5. System Architecture, Evaluation Practices, and Design Guidelines

A consensus emerges that robust IPI-centric defense frameworks require architectural separation between planning and execution, fine-grained policy enforcement (including argument-level checks), and explicit modeling/isolation of dynamically injected or adversary-controlled data.

Best practices, distilled from empirical results and failure analyses (Ji et al., 19 Nov 2025, An et al., 21 Aug 2025):

Enumerate and pre-approve all tool dependencies before execution; use explicit DAGs for agent workflows.
Isolate planning and execution phases to prevent propagation of attacker payload post-planning.
Fuse structural (programmatic) with probabilistic (ML/LLM-based) checks for redundancy.
Monitor latent vulnerabilities and adapt scheduling/instance selection dynamically (SIDMD model).
Quantitatively benchmark utility, ASR, and latency/token overheads using public benchmark suites (e.g., AgentDojo).

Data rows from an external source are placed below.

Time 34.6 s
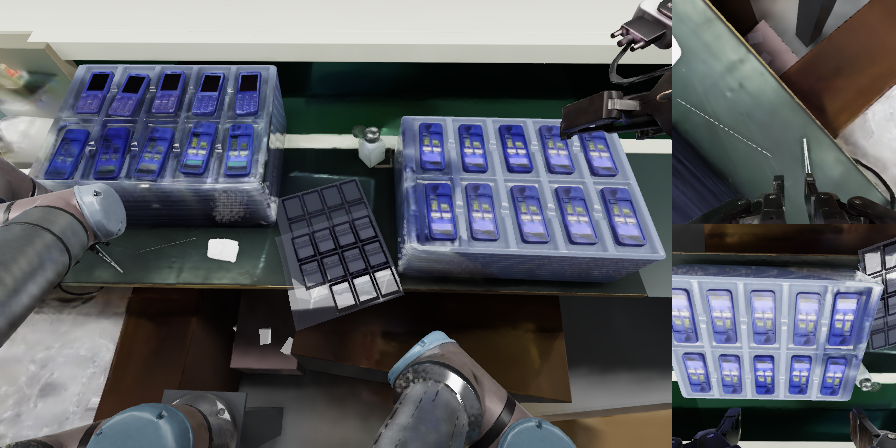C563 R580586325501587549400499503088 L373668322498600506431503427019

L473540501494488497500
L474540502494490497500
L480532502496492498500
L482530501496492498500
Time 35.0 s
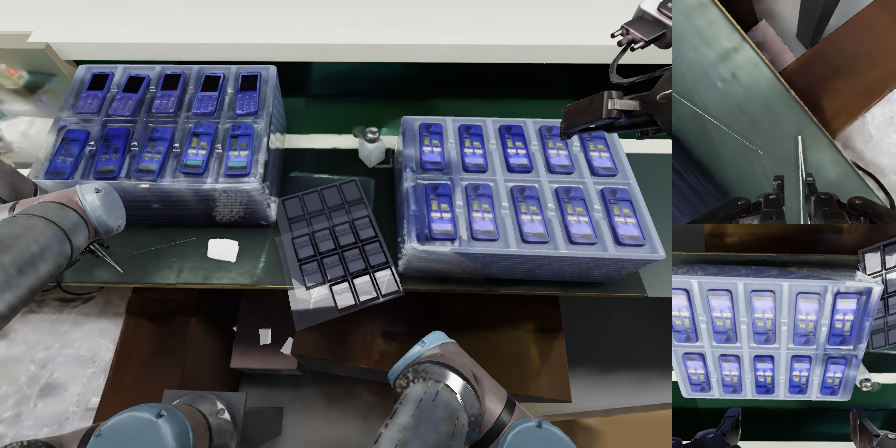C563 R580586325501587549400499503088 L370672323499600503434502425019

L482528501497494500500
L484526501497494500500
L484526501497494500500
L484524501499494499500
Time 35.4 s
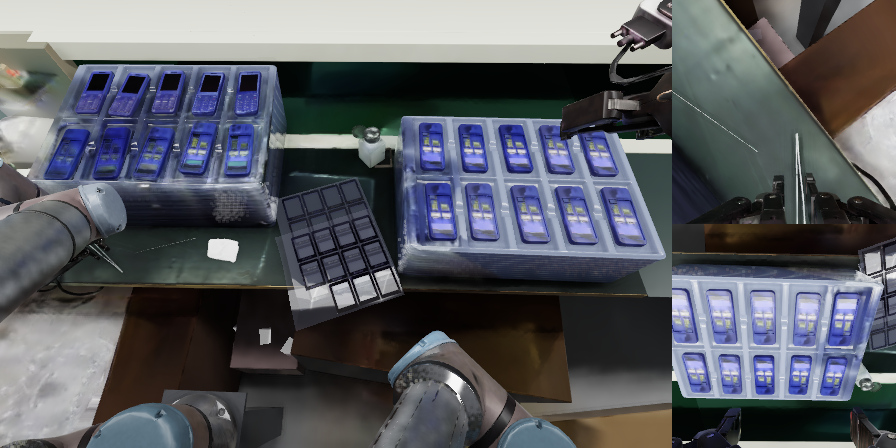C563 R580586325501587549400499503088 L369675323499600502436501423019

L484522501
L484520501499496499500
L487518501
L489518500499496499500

The following table concisely collates common intervention paradigms and representative frameworks:

Paradigm	Example Frameworks	Distinguishing Feature
System Design	IPIGuard (An et al., 21 Aug 2025), CaMeL	Graph- or IFC-based structural isolation
Detection	MELON (Zhu et al., 7 Feb 2025), LlamaFW	Masked re-execution, classifier guards
Policy Enforcing	Progent	DSL/firewall for declarative constraints
Mimic Defense	SIDMD (Fu et al., 2022)	Spatiotemporal redundancy, input-aware
Data-centric	Redactor (Heo et al., 2022)	Targeted, individualized data poisoning

6. Extensions, Open Challenges, and Future Directions

Current IPI-centric defense frameworks emphasize structural and pipeline-level rigor; nonetheless, open questions remain regarding scalability to text-only, non-tool-based payloads (An et al., 21 Aug 2025), formal non-interference proofs for agent architectures, and automated generation/validation of wide-scope security policies (Ji et al., 19 Nov 2025).

Further research aims to combine hybrid defenses—incorporating adversarial training with structural payloads, formal taint tracking at parameter granularity, and auto-policy synthesis with human-in-the-loop validation—to address the remaining gaps in robustness and utility tradeoffs.

Empirical and theoretical progress in this area is anticipated to inform the next generation of secure, usable, and broadly generalizable IPI-centric defense frameworks, relevant both for AI-agent deployment and for critical cyber-physical infrastructure resilience.